Note: I have more to say about this, but right now I am struggling to think of ways to explain it clearly, and would like to pause so you can give me feedback about what parts of this answer do or do not make sense to you, so I can change the parts currently within the answer, and plan to better write the remaining parts of the answer so you hopefully understand them.
Right now this is not a complete answer nor does it directly address what you are asking, so it should under no circumstances be accepted in its current form.
Part of the reason why the explanation in the Wikipedia article is confusing is because the word "mean" is used to mean (pun unintended) too many different things.
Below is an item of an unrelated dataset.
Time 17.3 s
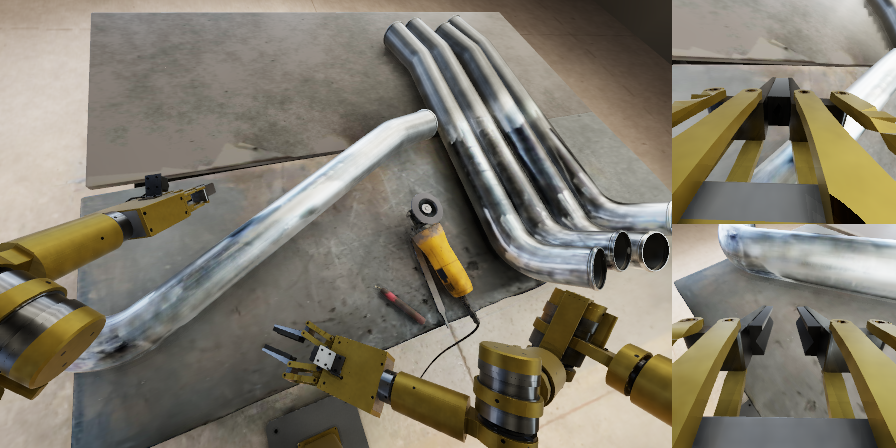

The main difference, when thinking about any of these related concepts, to always keep in mind, is the difference between a population and a sample. (See here, although I don't really like the answers given to the question.)
This also comes down to the difference between a random variable and an observation/realization of a random variable.
That might sound too obvious to be helpful, but it is what always anchored me and helped me to figure things out when I got confused. There are many concepts in statistics which seem similar to each other or somehow redundant, but which one investigates closer, it turns out that a fundamental difference includes the difference between a population and a sample. Whenever you get confused between two concepts in statistics, try asking yourself: "how does this relate to the difference between a population and a sample (from that population)?" Answering that question may anchor you as it has anchored me.
I don't know if the language of probability theory and random variables will either help you or make you more confused, so with that caveat I will continue.
population: In a model of a real-life situation, the mathematical notion of a sample space is what is used to represent a population. Thus the "population mean" corresponds to the notion of expectation of a random variable.
(finite) sample: This is a set of $n$ "realizations" of the random variable. In other words, given a random variable $X$ whose sample space $\Omega$ is the population in question, a sample will be an element of the space $\Omega^n = \Omega \times \dots \times \Omega$, i.e. an $n$-tuple of elements from $\Omega$.
In other words, the population is the entire space $\Omega$, while an individual sample is just one element of that space. The same way that $x \in \mathbb{R}$ and the entire set $\mathbb{R}$ are different kinds of objects.
This is already tricky, but it gets even trickier when one considers sampling. If one "takes a sample at random", then one is observing the outcomes of the random variable $X$, which often causes the distinction between population and sample to appear blurry in theoretical treatments.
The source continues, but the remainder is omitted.